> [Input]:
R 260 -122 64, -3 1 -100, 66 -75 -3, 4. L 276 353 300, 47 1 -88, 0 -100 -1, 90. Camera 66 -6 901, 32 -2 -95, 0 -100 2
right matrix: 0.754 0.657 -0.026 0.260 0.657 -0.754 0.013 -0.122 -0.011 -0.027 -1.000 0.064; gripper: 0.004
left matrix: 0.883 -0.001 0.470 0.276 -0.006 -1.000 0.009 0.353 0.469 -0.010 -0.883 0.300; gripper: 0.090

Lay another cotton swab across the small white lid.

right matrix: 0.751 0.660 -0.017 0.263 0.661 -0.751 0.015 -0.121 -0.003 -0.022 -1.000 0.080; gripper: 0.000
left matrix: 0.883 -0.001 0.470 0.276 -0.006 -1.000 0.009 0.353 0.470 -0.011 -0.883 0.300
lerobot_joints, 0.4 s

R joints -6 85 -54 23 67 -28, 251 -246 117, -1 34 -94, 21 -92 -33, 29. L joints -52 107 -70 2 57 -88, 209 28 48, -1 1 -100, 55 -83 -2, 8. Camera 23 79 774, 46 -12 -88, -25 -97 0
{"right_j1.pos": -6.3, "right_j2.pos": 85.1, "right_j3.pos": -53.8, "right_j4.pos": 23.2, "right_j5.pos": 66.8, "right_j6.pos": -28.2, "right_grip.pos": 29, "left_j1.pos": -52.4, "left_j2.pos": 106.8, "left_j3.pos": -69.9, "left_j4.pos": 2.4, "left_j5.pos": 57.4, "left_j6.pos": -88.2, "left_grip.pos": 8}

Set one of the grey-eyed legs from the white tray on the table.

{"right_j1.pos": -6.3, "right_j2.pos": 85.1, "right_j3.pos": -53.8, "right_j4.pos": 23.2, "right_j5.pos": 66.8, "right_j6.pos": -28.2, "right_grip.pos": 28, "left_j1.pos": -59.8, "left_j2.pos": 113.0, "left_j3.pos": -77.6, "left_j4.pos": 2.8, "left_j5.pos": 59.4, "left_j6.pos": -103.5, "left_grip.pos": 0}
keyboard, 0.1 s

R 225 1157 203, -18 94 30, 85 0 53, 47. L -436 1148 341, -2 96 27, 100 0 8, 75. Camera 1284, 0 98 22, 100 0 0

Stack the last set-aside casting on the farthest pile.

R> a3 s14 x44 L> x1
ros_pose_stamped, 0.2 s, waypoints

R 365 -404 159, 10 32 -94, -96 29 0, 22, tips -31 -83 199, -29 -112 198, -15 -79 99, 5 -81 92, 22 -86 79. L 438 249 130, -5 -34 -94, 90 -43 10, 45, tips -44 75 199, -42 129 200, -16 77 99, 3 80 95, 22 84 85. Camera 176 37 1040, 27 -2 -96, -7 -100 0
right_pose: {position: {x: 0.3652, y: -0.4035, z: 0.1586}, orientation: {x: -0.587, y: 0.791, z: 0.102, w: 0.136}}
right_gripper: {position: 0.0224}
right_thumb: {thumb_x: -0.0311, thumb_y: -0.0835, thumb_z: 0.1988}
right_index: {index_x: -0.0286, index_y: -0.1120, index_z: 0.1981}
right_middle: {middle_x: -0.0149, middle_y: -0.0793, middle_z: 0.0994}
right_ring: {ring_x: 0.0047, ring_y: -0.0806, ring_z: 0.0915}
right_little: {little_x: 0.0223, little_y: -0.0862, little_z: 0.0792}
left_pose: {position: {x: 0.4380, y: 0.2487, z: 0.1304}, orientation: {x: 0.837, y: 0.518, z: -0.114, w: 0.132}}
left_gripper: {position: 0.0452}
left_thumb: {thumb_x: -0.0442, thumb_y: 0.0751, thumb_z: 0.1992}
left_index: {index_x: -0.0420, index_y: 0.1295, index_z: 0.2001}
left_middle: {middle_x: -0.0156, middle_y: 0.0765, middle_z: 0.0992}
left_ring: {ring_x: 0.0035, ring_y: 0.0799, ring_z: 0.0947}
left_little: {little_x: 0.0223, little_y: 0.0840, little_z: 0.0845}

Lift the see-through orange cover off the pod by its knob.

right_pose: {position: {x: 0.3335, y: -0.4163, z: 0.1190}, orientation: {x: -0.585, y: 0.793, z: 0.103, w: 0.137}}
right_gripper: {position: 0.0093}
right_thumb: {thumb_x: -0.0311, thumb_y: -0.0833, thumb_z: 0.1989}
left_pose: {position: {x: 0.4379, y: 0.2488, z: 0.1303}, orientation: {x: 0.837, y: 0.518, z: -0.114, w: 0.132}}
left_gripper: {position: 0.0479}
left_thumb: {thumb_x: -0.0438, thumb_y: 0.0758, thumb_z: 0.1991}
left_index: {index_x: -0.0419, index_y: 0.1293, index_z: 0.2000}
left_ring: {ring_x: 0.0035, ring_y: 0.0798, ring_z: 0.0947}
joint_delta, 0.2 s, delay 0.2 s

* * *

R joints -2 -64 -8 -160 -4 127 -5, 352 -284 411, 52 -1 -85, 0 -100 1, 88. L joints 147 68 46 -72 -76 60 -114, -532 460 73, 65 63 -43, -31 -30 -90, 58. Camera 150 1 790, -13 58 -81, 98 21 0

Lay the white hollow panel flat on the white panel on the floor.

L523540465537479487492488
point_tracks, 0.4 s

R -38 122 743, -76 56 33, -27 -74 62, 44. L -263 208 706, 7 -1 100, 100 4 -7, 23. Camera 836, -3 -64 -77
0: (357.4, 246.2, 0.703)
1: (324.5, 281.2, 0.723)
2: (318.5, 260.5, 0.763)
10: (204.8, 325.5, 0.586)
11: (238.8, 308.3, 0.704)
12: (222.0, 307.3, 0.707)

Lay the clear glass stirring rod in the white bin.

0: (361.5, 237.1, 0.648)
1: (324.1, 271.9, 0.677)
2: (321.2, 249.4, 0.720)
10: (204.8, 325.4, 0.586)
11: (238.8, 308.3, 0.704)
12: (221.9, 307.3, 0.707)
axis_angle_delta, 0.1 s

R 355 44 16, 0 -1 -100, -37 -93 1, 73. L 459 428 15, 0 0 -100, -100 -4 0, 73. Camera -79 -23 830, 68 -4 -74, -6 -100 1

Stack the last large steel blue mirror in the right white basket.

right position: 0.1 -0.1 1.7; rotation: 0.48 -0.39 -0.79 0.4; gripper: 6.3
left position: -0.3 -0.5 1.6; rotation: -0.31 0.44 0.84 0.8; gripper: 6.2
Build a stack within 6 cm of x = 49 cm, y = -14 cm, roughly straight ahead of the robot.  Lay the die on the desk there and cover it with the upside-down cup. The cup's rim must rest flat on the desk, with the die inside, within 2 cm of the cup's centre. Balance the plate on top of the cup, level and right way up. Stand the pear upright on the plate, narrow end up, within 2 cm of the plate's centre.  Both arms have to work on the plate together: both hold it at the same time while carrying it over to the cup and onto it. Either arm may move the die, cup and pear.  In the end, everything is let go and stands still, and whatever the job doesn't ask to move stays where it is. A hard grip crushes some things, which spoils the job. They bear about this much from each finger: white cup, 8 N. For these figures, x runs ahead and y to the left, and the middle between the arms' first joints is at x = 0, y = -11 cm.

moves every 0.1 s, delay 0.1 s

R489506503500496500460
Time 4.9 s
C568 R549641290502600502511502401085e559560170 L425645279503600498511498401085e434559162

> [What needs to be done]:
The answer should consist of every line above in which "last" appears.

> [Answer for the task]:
Stack the last set-aside casting on the farthest pile.
Stack the last large steel blue mirror in the right white basket.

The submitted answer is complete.